Streptococcus suis, a major emerging pathogen in swine and humans, expresses immunoglobulin G (IgG)-binding proteins (IBPs), which contribute to the ability of organism to evasion of host immune system. The objective of this study was to identify novel pig IgG (pIgG) and human IgG (hIgG)-binding proteins and characterize the binding regions of enolase from Streptococcus suis serotype 2 (S. suis 2). Here, four pIgG-binding proteins (pIBPs) and five hIgG-binding proteins (hIBPs) were identified from S. suis 2 surface proteins by 2D-Far-western blot assays. All the newly captured proteins were expressed and further confirmed their binding activity to pIgG or hIgG by Far-western blot and dot blot. In addition to previously identified factor H, fibronectin, collagen, fibrinogen, plasminogen and laminin, we also found that both pIgG and hIgG can specifically interact with enolase. Binding assays indicated that interactions of S. suis 2 enolase with pIgG and hIgG is primarily mediated by the enolase C-terminal portion (Enolase-C, a.a. 142–432). We found that hIgG exhibited stronger binding ability to Enolase-C than pIgG. Further analysis of the C-terminal regions of enolase (Enolase-C1 and Enolase-C2) suggested that the C-terminus possessed two different binding domains with distinct host IgG proteins. Strikingly, we confirmed that pIgG interacted with the Enolase-C1 (a.a. 142–271) and hIgG interacted with the Enolase-C2 (a.a. 271–432). These observations of enolase provide interesting insights in the pathogenesis of S. suis infection.
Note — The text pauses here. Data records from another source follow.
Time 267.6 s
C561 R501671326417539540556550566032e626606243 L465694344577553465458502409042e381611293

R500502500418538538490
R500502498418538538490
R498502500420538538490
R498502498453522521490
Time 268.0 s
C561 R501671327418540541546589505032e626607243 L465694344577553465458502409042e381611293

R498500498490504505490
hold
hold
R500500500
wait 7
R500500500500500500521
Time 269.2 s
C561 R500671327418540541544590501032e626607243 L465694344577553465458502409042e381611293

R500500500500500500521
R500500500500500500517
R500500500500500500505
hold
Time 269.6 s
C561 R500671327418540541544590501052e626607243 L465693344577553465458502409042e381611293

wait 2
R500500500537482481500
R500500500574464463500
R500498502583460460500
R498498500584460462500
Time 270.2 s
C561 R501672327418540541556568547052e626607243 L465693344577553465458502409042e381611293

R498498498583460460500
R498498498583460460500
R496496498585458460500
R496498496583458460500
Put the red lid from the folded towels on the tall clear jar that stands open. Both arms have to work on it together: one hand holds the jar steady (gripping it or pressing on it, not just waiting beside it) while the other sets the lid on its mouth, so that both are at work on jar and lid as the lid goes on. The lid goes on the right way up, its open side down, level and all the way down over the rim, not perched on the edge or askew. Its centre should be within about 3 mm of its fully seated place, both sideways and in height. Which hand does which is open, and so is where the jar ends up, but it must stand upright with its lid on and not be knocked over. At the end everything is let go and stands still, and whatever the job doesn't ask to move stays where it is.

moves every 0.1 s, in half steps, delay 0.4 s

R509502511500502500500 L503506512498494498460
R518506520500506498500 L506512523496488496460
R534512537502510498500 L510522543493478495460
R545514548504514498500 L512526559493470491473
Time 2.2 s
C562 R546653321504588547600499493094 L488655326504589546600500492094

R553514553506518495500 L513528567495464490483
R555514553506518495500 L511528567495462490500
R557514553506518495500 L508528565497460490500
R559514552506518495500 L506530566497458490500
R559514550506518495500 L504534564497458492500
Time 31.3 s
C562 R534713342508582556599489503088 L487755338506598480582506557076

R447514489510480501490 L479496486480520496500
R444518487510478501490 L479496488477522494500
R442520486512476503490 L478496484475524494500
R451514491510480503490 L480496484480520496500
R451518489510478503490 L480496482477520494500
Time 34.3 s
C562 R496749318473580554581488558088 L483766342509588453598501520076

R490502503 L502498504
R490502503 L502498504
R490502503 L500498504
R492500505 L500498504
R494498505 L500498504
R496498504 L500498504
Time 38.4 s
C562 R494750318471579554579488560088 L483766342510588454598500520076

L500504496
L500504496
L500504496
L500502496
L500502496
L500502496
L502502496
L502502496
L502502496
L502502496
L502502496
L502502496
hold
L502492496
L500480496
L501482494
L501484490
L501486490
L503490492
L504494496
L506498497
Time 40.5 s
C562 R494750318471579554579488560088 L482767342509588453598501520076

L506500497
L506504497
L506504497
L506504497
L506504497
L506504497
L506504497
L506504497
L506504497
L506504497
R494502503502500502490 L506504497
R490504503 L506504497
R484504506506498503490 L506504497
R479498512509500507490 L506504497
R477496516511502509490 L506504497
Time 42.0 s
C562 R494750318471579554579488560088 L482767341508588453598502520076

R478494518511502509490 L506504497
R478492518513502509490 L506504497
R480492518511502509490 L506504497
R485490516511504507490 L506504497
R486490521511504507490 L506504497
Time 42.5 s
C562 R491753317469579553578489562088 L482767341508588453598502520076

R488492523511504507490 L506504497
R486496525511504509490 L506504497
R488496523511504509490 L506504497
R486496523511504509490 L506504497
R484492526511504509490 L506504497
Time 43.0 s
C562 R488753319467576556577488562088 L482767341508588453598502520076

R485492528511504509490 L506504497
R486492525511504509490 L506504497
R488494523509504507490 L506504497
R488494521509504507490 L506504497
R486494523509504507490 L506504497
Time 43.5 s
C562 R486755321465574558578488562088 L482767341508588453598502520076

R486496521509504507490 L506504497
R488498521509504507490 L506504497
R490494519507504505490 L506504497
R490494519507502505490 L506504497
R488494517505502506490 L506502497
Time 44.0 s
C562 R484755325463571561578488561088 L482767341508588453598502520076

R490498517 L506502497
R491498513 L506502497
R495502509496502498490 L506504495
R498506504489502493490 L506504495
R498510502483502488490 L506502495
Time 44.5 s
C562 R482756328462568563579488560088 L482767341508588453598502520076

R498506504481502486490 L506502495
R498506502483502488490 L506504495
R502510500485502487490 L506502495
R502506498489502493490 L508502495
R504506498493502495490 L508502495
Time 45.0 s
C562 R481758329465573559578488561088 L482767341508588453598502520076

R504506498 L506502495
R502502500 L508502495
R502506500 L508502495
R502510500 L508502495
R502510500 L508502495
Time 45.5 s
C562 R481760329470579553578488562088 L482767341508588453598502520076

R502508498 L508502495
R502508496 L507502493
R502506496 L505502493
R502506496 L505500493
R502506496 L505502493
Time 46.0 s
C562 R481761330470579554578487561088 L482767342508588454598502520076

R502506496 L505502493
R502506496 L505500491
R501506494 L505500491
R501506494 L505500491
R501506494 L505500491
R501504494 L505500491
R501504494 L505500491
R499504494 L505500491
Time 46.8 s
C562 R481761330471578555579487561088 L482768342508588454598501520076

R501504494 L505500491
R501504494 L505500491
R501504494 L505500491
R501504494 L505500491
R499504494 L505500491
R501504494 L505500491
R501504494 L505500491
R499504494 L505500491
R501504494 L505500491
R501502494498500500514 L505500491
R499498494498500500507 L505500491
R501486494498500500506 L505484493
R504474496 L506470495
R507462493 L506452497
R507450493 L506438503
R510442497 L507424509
猪链球菌是猪和人的主要新兴病原体，它表达免疫球蛋白G（IgG）结合蛋白（IBP），这些蛋白有助于生物体逃避宿主免疫系统的能力。这项研究的目的是鉴定新型猪IgG（pIgG）和人IgG（hIgG）结合蛋白，并表征猪链球菌血清型2（猪链球菌2）的烯醇酶的结合区。在这里，从猪链球菌中鉴定出四个pIgG结合蛋白（pIBPs）和五个hIgG结合蛋白（hIBPs）。通过2D-Far-western印迹检测2种表面蛋白。表达所有新捕获的蛋白，并通过Far-western印迹和点印迹进一步证实它们与pIgG或hIgG的结合活性。除了先前确定的因子H，纤连蛋白，胶原蛋白，纤维蛋白原，纤溶酶原和层粘连蛋白外，我们还发现pIgG和hIgG均可与烯醇酶特异性相互作用。结合测定表明猪链球菌的相互作用2带pIgG和hIgG的烯醇酶主要由烯醇酶C末端部分介导（Enolase-C，aa 142–432）。我们发现，hIgG对烯醇酶C的结合能力强于pIgG。对烯醇化酶（Enolase-C1和Enolase-C2）C端区域的进一步分析表明，C端具有两个不同的结合域，具有不同的宿主IgG蛋白。令人惊讶的是，我们证实pIgG与Enolase-C1（aa 142-271）相互作用，而hIgG与Enolase-C2（aa 271-432）相互作用。烯醇化酶的这些观察结果为猪链球菌感染的发病机理提供了有趣的见解。